THE PROBLEM WITH PATENTS

Bert Gold bgold at itsa.ucsf.edu
Thu Jan 4 19:23:59 EST 1996


When the founding fathers included a mandate to award patents
in the Constitution, they did so in the recognition that rewarding
inventors with a 'goverment sanctioned' monopoly would spur
invention AND promote economic well being in our nascent nation.

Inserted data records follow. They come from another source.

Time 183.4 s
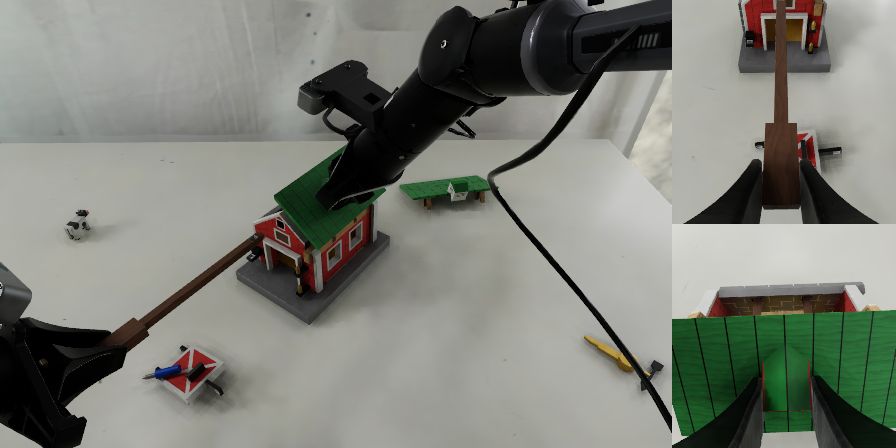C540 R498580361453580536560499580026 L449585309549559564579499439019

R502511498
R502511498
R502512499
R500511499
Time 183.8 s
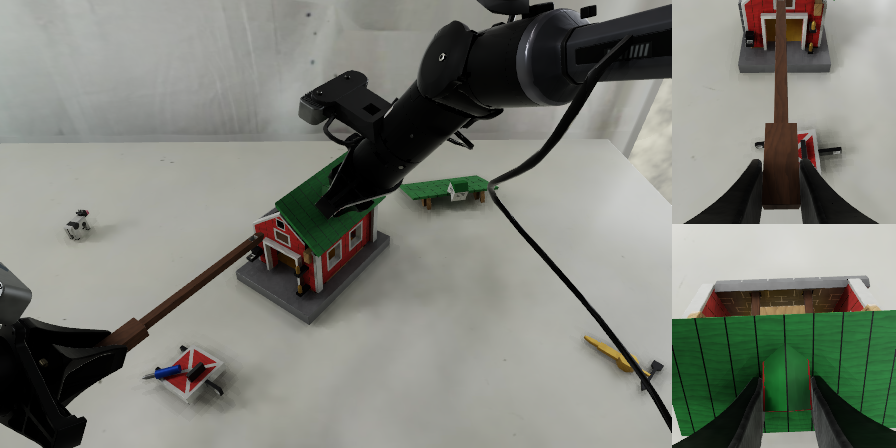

Unfortunately (IMHO), in the late portion of the 19th century and early
portion of this century, when it became no longer possible to study for
the bar exam in the states on an 'at home' basis and corporations became
'persons' under the law, patents began being awarded to Corporations,
rather than individual inventors.

No individual, it was suggested (and indeed true after the era of
Ford, Edison and Firestone) would have the wherewithal to defend
a patent in the marketplace of America after the first world war.

But the original concept of the patent, as a REWARD to the inventor
became somehow deeply lost in the process.

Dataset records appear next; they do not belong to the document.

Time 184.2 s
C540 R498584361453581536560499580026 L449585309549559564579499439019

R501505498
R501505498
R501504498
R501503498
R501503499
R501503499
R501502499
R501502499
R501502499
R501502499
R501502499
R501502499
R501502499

As a result, individuals like Carruthers, who invented NYLON for
DuPont, gained little recognition, and perhaps have often become exasperated
and depressed with their lives:  Carruthers, for instance, committed
suicide.

Anecdotally, I would confess that I have a friend with 12 Biotech.
patents to his credit, who is currently looking for a job, can't
find one, and reaps not one cent profit from any of his inventions.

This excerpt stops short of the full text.